ONTOFORCE’s user-friendly DISQOVER platform uses federated semantic search through an unlimited number of internal, external, and third party data sources accessed through a scalable cloud architecture. Parts of the DISQOVER platform are free to access, but the architecture can be applied to internal and private datasets as well.

FAIR Start

The Hackathon is open to anyone interested in learning more about FAIR data, data management, or open data, and working on a project. “Part of the idea of the hackathon is to provide people with more hands-on exposure to the concepts and practice of FAIR Data, with the goal of attracting people with domain expertise, data scientists, and software coders to come together and work as teams on open data sets to address better solutions for specific use cases,” Kuhl said.

We expect some attendees will be researchers with datasets they’d like to share either within their organization—a kind of open data—or with the larger research community. Other registrants will come with a problem or question that they feel sure could be addressed if only they could get to the right data.

The Hackathon is structured to provide guidance on FAIR data principles and approaches as well as hands-on application. The programming includes tutorials on FAIR data from the Dutch Techcenter for Life Sciences (DTL) and presentations of FAIR data applied from AstraZeneca, Amgen, Biogen, and ONTOFORCE. Attendees and registrants will learn more about the concepts and apply them immediately.

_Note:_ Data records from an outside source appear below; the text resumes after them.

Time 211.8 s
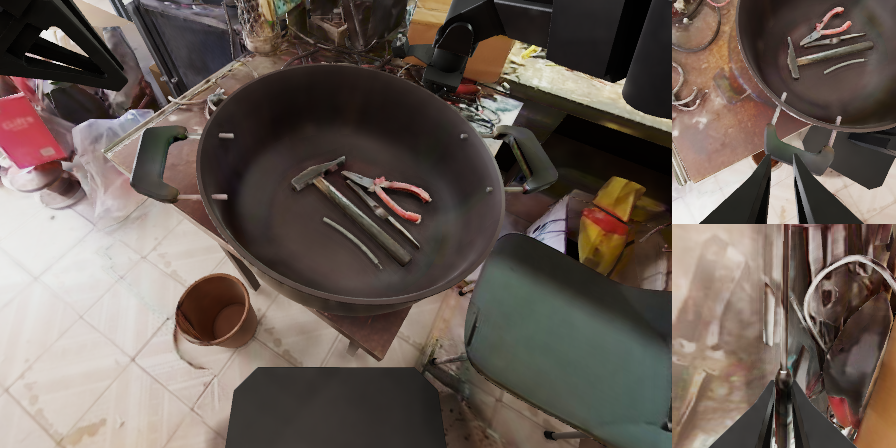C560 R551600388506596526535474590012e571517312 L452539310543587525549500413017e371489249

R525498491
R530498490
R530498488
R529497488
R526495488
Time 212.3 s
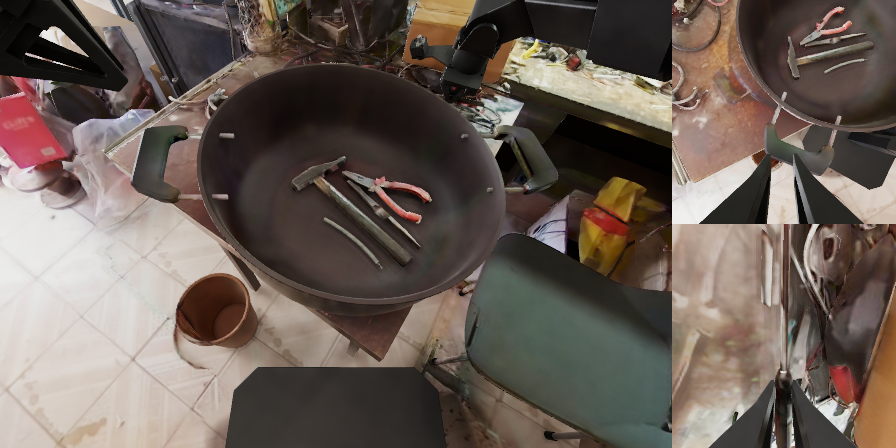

ONTOFORCE has been involved in several hackathons, and Pattyn has advice for entrants. “Try to make something that’s working.” Of course projects will be in their earliest stages—“first quick hacks”—but Pattyn insists that teams focus on working projects that are sustainable, not just ideas. We want to educate everyone about the philosophy of FAIR data, he said, but hopes that the projects aren’t just for fun or the game, but really useful and sustainable. To support the sustainability of projects, DTL is offering to facilitate publication for datasets during the Hackathon.

But it is a game, and there are prizes. Teams will present their work on Thursday afternoon at a live session on the Expo floor. A jury will consider the entries, and award three prizes: a $1,000 gift card and a speaking slot at Bio-IT World Conference & Expo 2018; $500 and registration to the 2018 event; and $250.

Stumped for ideas? Pattyn was willing to share ONTOFORCE’s planned project to get your ideas flowing.

In February of 2016, Foundation Medicine published a dataset of mutated genes in their pediatric cancer samples. It’s a very nice dataset, Pattyn said, accessible through a website Foundation Medicine designed to visualize and interact with the data. But if a researcher wanted to incorporate the dataset with other data, it’s only downloadable as an Excel file.

“It’s not really linkable. You have to do some tweaking of the data, some conversions, some mapping, some copy and pasting. The data is not immediately usable for a researcher to implement it somewhere else,” Pattyn said. ONTOFORCE hopes to reformat that dataset during the Hackathon.

Pattyn applauded Foundation Medicine’s release of the data, but hopes data generators will think more broadly about how others use datasets. “That’s the kind of thing we’d like to change.”